Bei der Finnischen Rocknacht am ersten Popkomm-Abend ist vor allem wieder ein Phänomen zu beobachten: Die Sänger der Bands sind alle keine Hünen. Eher das Gegenteil. Dies ist keine dumme sexistische Tussenablästerei, sondern eine durch Fakten untermauerte Beobachtung. Wer eine nachvollziehbare Begründung für dieses (rein finnische?) Phänomen hat – bitte Mail an mich.
Lapko-Sänger Malja ist zwar ungefähr nur so groß wie Prince und steht beim Singen gerne auf den Zehenspitzen, aber jetzt verlassen wir auch souverän die Niederungen von Äußerlichkeiten und widmen uns den wahren Werten. Das Trio hat die Energie von mindestens einem der drei geplanten finnischen Kernkraftwerke und spielt eine sehr eigene Mischung aus treibenden Rock, hysterischem Darkpop, glamouresken Unterströmungen und ziemlich viel Teenage Angst. Dass die Band live unwiderstehlich ist, hat sich schon bis in die deutsche Hauptstadt herumgesprochen und die Mädels mit den Lapko-Shirts sind bereits im halben Dutzend vertreten.
Nichts wirklich Neues unter der Sonne bringen Brightboy aus Helsinki mit ihrem gepflegt-hedonistischen 80er-Synthie-Wavepop, aber das Gleiche lässt sich von Dutzenden anderer Bands behaupten. Das Quintett steckt, was die Bühnenausstrahlung angeht, noch etwas in den Startlöchern, aber das Ganze ist ausbaufähig. Die potenziellen Hits des Debütalbums »LOVE FOR THE STREETS« kommen flott daher und Sänger Antti Westman findet langsam den Entertainer in sich. So richtig ins Schwitzen gerät man dabei aber nicht. Macht nichts, zeigen die Jungs doch, dass der finnische Musiker als Spezies an sich durchaus dazu in der Lage ist, eine gepflegte Eleganz zu entwickeln.
Als eigentliche Überraschung des Abends aber entpuppen sich The Winyls.
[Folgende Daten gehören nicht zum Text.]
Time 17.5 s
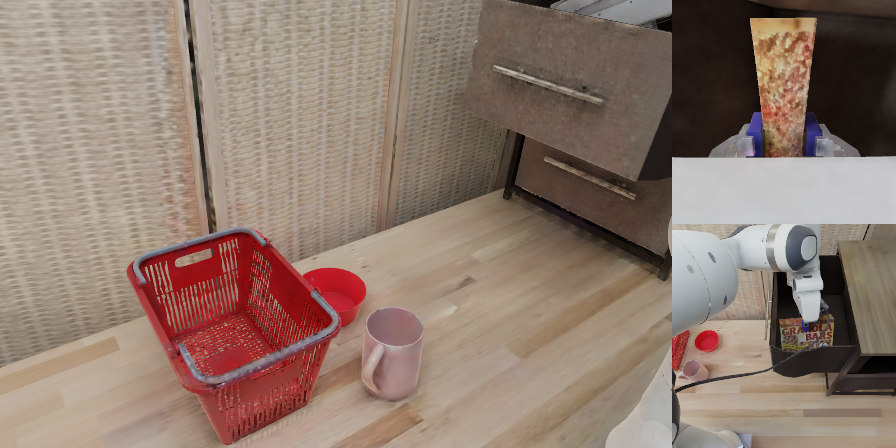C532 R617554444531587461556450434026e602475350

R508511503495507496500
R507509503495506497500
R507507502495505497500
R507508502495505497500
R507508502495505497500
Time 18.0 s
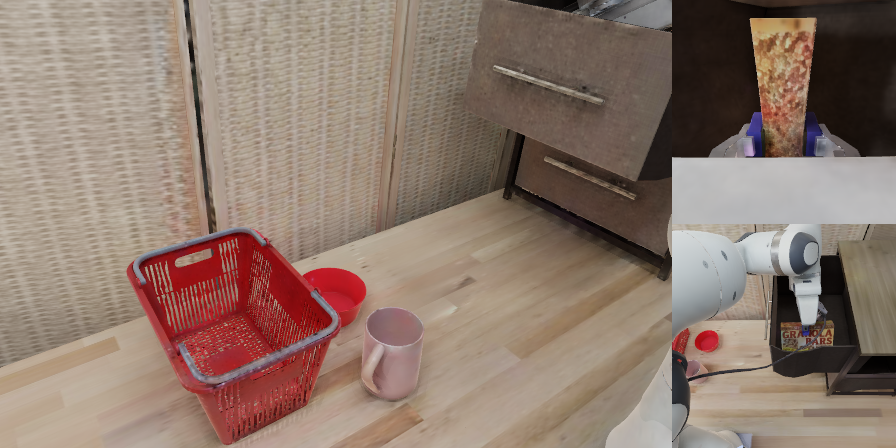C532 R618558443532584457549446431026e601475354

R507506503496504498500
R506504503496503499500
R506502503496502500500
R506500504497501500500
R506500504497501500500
Dass Rock laut, dreckig und leidenschaftlich sein muss, um nachhaltig mitzureißen – das Quintett weckt das Berliner Publikum mit ganz einfachen Mitteln aus seiner abgeklärt-coolen Pose. Da gibt nichts zu überlegen, hier wird mitgetanzt. Dem Feinsinnigen widmen wir uns später. Und dabei sind die Jungs durchaus wandlungsfähig und nicht ungewitzt. Sänger Leady Winyl ist ein kleiner Derwisch, von dem ein schmutziges Leuchten ausgeht. Die Konkurrenz für Kapellen wie The Hives oder die Flaming Sideburns könnte hier heranwachsen. Und das Klischee von den »verrückten Finnen« bedienen die Fünf hier nebenbei zudem in vorbildlicher Weise.
Wer wissen will, warum die Welthaarsprayvorräte bald zur Neige gehen, sollte sich bei der vierten Band des Abends, nämlich Naked, erkundigen. Das Quartett fällt vor allem durch seine eigenwilligen Frisuren auf. Da könnten selbst die Mädels von den B-52s neidisch werden. Die Musik, ein wenig origineller Glamrockverschnitt, ist nicht weiter bemerkenswert. Tendiert eher in die Langweiler-Ecke.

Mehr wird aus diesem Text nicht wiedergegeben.